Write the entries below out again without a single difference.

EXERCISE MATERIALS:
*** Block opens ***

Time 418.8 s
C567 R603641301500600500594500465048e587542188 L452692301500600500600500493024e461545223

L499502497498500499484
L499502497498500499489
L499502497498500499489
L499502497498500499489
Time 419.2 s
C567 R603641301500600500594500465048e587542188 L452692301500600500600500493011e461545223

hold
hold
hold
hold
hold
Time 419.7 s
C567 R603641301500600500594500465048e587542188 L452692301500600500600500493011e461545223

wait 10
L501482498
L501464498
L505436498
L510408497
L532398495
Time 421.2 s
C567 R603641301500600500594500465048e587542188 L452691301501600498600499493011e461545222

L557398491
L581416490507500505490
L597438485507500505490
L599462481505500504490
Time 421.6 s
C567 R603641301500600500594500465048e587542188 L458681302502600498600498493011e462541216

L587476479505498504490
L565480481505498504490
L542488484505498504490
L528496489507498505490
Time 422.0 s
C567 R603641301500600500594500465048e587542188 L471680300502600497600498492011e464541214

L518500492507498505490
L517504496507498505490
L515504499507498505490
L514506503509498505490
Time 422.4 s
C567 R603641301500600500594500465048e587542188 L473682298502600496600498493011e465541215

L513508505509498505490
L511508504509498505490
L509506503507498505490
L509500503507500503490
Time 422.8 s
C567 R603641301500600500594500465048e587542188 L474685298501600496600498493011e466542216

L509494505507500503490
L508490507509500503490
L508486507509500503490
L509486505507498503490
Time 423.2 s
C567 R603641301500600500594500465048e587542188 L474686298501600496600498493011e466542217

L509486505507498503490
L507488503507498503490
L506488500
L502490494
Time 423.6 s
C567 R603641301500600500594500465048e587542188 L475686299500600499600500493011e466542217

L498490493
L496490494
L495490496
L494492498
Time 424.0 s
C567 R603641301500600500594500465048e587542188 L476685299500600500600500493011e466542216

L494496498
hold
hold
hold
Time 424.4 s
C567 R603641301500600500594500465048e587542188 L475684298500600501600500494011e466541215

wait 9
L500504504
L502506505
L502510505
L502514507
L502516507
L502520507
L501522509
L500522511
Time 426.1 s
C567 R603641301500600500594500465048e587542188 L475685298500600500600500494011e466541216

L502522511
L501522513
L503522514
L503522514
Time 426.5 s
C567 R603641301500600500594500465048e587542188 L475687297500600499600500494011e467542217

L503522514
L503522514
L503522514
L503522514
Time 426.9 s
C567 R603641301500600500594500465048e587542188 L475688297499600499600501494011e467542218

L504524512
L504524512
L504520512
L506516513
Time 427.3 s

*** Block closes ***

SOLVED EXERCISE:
Time 418.8 s
C567 R603641301500600500594500465048e587542188 L452692301500600500600500493024e461545223

L499502497498500499484
L499502497498500499489
L499502497498500499489
L499502497498500499489
Time 419.2 s
C567 R603641301500600500594500465048e587542188 L452692301500600500600500493011e461545223

hold
hold
hold
hold
hold
Time 419.7 s
C567 R603641301500600500594500465048e587542188 L452692301500600500600500493011e461545223

wait 10
L501482498
L501464498
L505436498
L510408497
L532398495
Time 421.2 s
C567 R603641301500600500594500465048e587542188 L452691301501600498600499493011e461545222

L557398491
L581416490507500505490
L597438485507500505490
L599462481505500504490
Time 421.6 s
C567 R603641301500600500594500465048e587542188 L458681302502600498600498493011e462541216

L587476479505498504490
L565480481505498504490
L542488484505498504490
L528496489507498505490
Time 422.0 s
C567 R603641301500600500594500465048e587542188 L471680300502600497600498492011e464541214

L518500492507498505490
L517504496507498505490
L515504499507498505490
L514506503509498505490
Time 422.4 s
C567 R603641301500600500594500465048e587542188 L473682298502600496600498493011e465541215

L513508505509498505490
L511508504509498505490
L509506503507498505490
L509500503507500503490
Time 422.8 s
C567 R603641301500600500594500465048e587542188 L474685298501600496600498493011e466542216

L509494505507500503490
L508490507509500503490
L508486507509500503490
L509486505507498503490
Time 423.2 s
C567 R603641301500600500594500465048e587542188 L474686298501600496600498493011e466542217

L509486505507498503490
L507488503507498503490
L506488500
L502490494
Time 423.6 s
C567 R603641301500600500594500465048e587542188 L475686299500600499600500493011e466542217

L498490493
L496490494
L495490496
L494492498
Time 424.0 s
C567 R603641301500600500594500465048e587542188 L476685299500600500600500493011e466542216

L494496498
hold
hold
hold
Time 424.4 s
C567 R603641301500600500594500465048e587542188 L475684298500600501600500494011e466541215

wait 9
L500504504
L502506505
L502510505
L502514507
L502516507
L502520507
L501522509
L500522511
Time 426.1 s
C567 R603641301500600500594500465048e587542188 L475685298500600500600500494011e466541216

L502522511
L501522513
L503522514
L503522514
Time 426.5 s
C567 R603641301500600500594500465048e587542188 L475687297500600499600500494011e467542217

L503522514
L503522514
L503522514
L503522514
Time 426.9 s
C567 R603641301500600500594500465048e587542188 L475688297499600499600501494011e467542218

L504524512
L504524512
L504520512
L506516513
Time 427.3 s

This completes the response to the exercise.